57 F.R.D. 79 | D. Minnesota | 1972
MEMORANDUM AND ORDER
For consideration are Motions to dismiss these actions alleging violations of the Federal Securities laws by four corporate defendants: Investors Diversified Services, Inc. (IDS), IDS Securities Corporation (IDSS), Investors Mutual, Inc. (Mutual), and Investors Variable Payment Fund, Inc. (Variable); and numerous individual defendants who are directors or officers of one or more of the corporate defendants, but who have never been served.
Plaintiff’s amended Complaints state four derivative causes of action on behalf of Mutual and Variable against IDS and IDSS, which essentially allege that IDS charged the Funds excessive fees for advisory services, that the services were inadequate, and that the Funds’ directors failed to seek competitively lower fees through arms’ length negotiations.
The four corporate defendants move to dismiss the Amended Complaints under Rules 12(b)(6), 12(c), 41(b) and 56, F.R.Civ.P., for plaintiff’s failure to comply with the requirements of Rule 23.1, F.R.Civ.P. Defendants allege that the complaints, fail because of plaintiff’s failure to make demand upon, or to set forth with particularity legally sufficient reasons for her failure to make such demand upon, the directors and shareholders of the Funds to take the action against which the Complaints are directed.
Plaintiff admits that she has made no demand upon the directors of the two funds. She simply states in her Amended Complaints that “demand upon the Fund to bring this action would be futile because the Defendants [IDS and IDSS] control the Fund.” (Para. 26 of the Variable and Para. 27 of the Mutual Amended Complaints.)
In relevant part Rule 23.1 provides:
“The complaint shall also allege with particularity the efforts, if any, made by the plaintiff to obtain the action he desires from the directors or comparable authority and, if necessary, from the shareholders or members, and the reasons for his failure to obtain the action or for not making the effort.”
Under this rule the Complaint must go beyond a mere allegation of “futility” to excuse demand upon the directors and shareholders.
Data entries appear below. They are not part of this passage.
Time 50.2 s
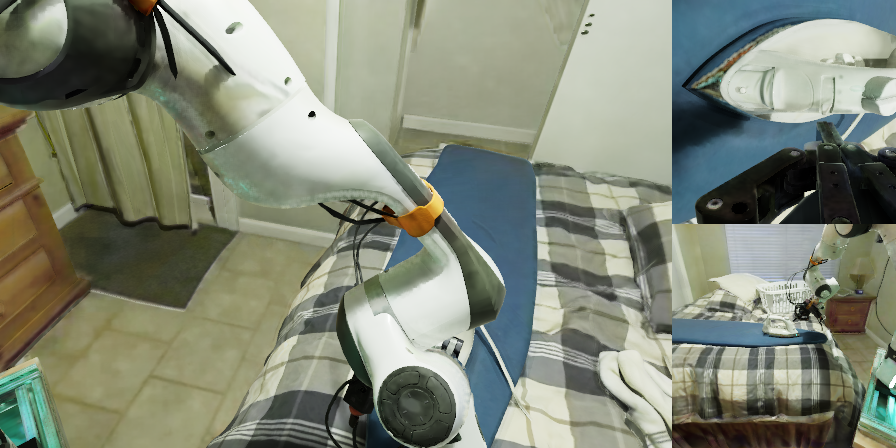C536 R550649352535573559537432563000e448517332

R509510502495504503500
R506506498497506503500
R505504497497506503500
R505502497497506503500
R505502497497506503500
Lucking v. Delano, 117 F.2d 159,160 (6th Cir. 1941). See Quirke v. St. Louis-San Francisco Ry. Co., 277 F.2d 705 (8th Cir. 1960), cert. denied 363 U.S. 845, 80 S.Ct. 1615, 4 L.Ed.2d 1728, reh. denied, 364 U.S. 855, 81 S.Ct. 35, 5 L.Ed.2d 80.
The parties have filed affidavits. I am satisfied from the showing made that most of the directors are independent of IDS and IDSS. All but two, or possibly three, of the directors are their own men, engaged in business or professional occupations with no connection to IDS and IDSS. A recital of the names and backgrounds of a few of them argue against their being puppets — Former Army Chief of Staff Mark W. Clark, Former Purdue University President Frederick L. Hovde, Former Carleton College President Lawrence M. Gould, and Minneapolis Industrialists Clifford H. Anderson and John C. Cornelius. Affidavits of officers of the Funds, Vice-President and General Counsel Robert Ersted and Secretary William C. Herber, represent that Directors of the Funds will give prompt, objective con
I conclude that IDS and IDSS do not control the Boards of Directors of the Funds and hence demand upon the Directors for that reason would not be futile. Plaintiff should be required to make the demand.
The Funds’ Directors were not personally served in this action — apparently by agreement of counsel. It is not clear that the independent Directors know of and understand the claim of plaintiff. A demand on the Directors will tell them, and independent counsel may advise them as to their duty in the premises.
Nothing will be lost to the plaintiff by being required to make demand on the Directors — there is no Statute of Limitations problem — and much may be gained by relieving the Court of an unnecessary burden and affording the Funds an opportunity “to vindicate [their] own rights,” a desirable result. Cohen v. Beneficial Industrial Loan Corp., 337 U.S. 541, 548, 69 S.Ct. 1221, 1226, 93 L.Ed. 1528 (1949). A comprehensive and valuable discussion of the principles involved and a citation of pertinent cases is contained in the new Wright and Miller Federal Practice and Procedure: Civil § 1831.
It is premature to decide the need to make demand on the shareholders precedent to bringing action, but I am satisfied that plaintiff, in this case and on these facts, should be required to first make demand on the Funds’ Directors. Absent action by the Directors, the plaintiff may renew her action.
Without prejudice, the motion of defendants is granted.